Por Caroline Marcon e Paul O'Doherty da Field Top Teams Consulting
“Nós somos afetados não pelo que acontece conosco, mas pelo nosso pensamento em relação ao que acontece conosco”. Epicteto
O início de 2020 foi marcado por uma tempestade global de proporções intensas. Muitas organizações que já sofriam para se adaptar ao cenário de disrupção tecnológica e incerteza econômica viram suas receitas despencarem mais ainda devido aos efeitos da pandemia do Coronavírus. A curva da mudança está tão acentuada que de fato desafia a capacidade humana de adaptação.
Há bastante clareza sobre o que precisa mudar. Várias pesquisas apontam que já existe um consenso se formando com relação ao que será necessário no ambiente de trabalho pós-pandemia. Caem a burocracia, a hierarquia, os silos e o foco em comando e controle. Sobem o propósito, o foco no cliente, a agilidade, a colaboração, a simplicidade, a empatia e o cuidado com as pessoas – só para mencionar os mais citados.
‘Com tanta clareza sobre o que é necessário’, você deve se perguntar, ‘por que as organizações têm tanta dificuldade em mudar?’ Por que as mudanças são tão confusas e lentas?’ Se você sente algo assim, você não está sozinho.
O pesquisador britânico Richard Barrett costuma dizer que “Organizações não mudam – pessoas sim.” A única maneira de mudar a cultura de uma organização é mudando os comportamentos de seus líderes: ao mesmo tempo e na mesma direção. Se você quer que o seu negócio seja mais ágil e inovador, você precisa criar condições para que as pessoas aprendam a tomar decisões mais rápidas e que os times tenham capacidade e autoridade para gerar novas soluções e pilotá-las. Mas apesar da clareza de direção, muitas empresas estão sofrendo para lidar com a resistência à mudança.
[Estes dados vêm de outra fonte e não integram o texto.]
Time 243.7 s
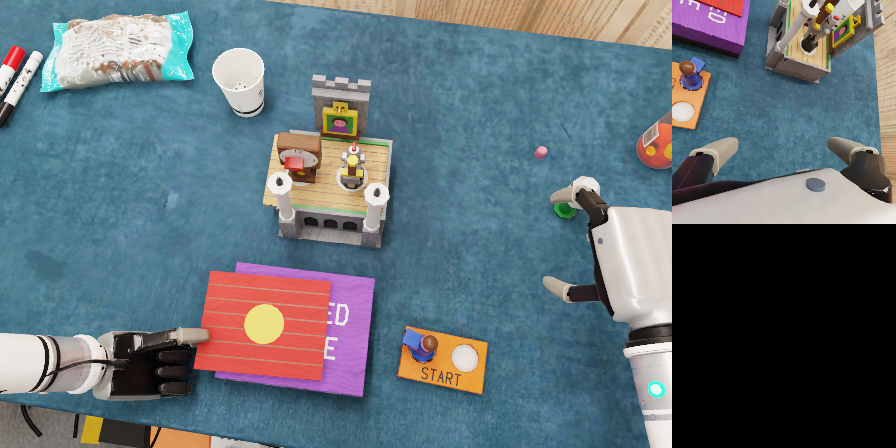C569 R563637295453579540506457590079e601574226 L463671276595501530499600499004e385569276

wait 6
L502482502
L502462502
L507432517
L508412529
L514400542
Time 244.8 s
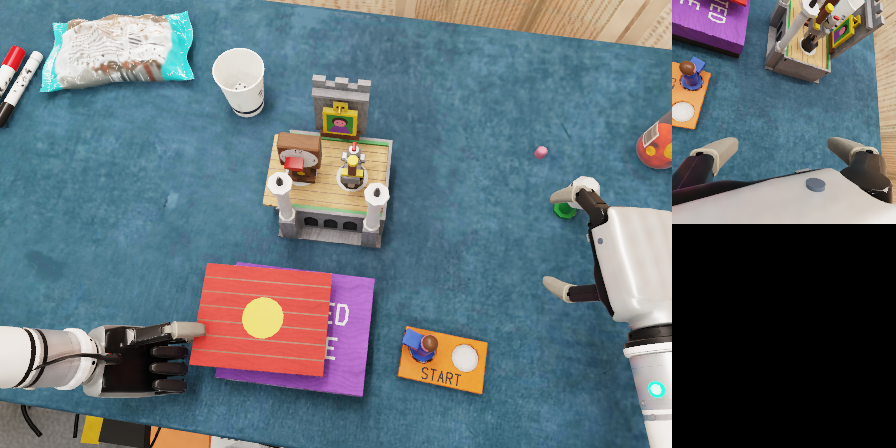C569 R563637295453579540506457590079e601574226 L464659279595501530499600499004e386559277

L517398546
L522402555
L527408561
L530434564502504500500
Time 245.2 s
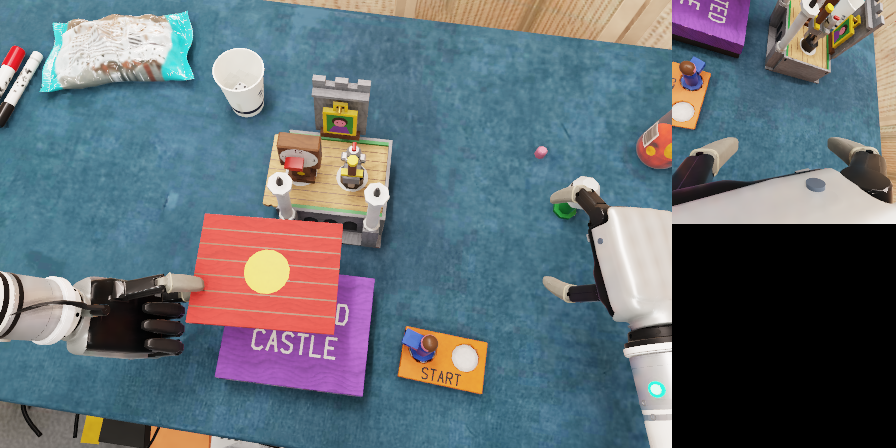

Diante de tantas abordagens de transformação pessoal disponíveis - “The Work” (O Trabalho) – método criado pela norte-americana Byron Katie talvez seja o mais simples e efetivo. Katie tem 77 anos e demonstra um bom humor e uma vivacidade física e mental impressionantes. Ela conduz processos de imersão no seu método em várias partes do mundo e particularmente na Califórnia. A experiência para muitos participantes é um divisor de águas. É difícil de acreditar que algo tão simples - que só requer vontade, papel e caneta - possa gerar tamanha transformação na compreensão da realidade e nos livrar de tantos fardos emocionais. Katie não usa dogmas, nem ‘truques’, nem jargões psicológicos, nem gera dependência de longas séries de cursos ou terapias. Ela também ensina em presídios, em salas de Board de empresas da Fortune 500 e em comunidades de rua com igual empatia e impacto.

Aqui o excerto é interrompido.